BGer 5A_606/2019
 
BGer 5A_606/2019 vom 03.12.2019
 
5A_606/2019
 
Urteil vom 3. Dezember 2019
 
II. zivilrechtliche Abteilung
Besetzung
Bundesrichter Herrmann, Präsident,
Bundesrichterin Escher, Bundesrichter Bovey,
Gerichtsschreiber Levante.
 
Verfahrensbeteiligte
A.________ AG,
Beschwerdeführerin,
gegen
Konkursamt Luzern, Museggstrasse 21, 6004 Luzern.
Gegenstand
Kollokationsplan und Lastenverzeichnis (Spezialliquidation/Schätzung),
Beschwerde gegen den Entscheid des Kantonsgerichts Luzern, 1. Abteilung als obere kantonale Aufsichtsbehörde über Schuldbetreibung und Konkurs, vom 12. Juli 2019 (2K 19 5).
 
Sachverhalt:
 
A.
A.a. Am 26. Februar 2019 erstellte das Konkursamt Luzern im Konkurs über die B.________ AG den Kollokationsplan und das Lastenverzeichnis.
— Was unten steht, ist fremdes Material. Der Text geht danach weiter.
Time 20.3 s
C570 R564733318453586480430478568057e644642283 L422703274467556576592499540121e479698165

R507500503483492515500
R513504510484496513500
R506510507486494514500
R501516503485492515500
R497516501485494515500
Das Verfahren beschränkt sich auf die Spezialliquidation nach Art. 230a Abs. 2 SchKG einer 6½ Zimmer-Maisonettewohnung samt zwei Kellern in U.________ (Stockwerkanteil Nr. xxx am Grundstück Nr. yyy). Der Schätzungswert wurde mit Fr. 3'000'000.-- aufgeführt. Kollokationsplan samt Lastenverzeichnis wurden vom 1. bis 21. März 2019 beim Konkursamt aufgelegt.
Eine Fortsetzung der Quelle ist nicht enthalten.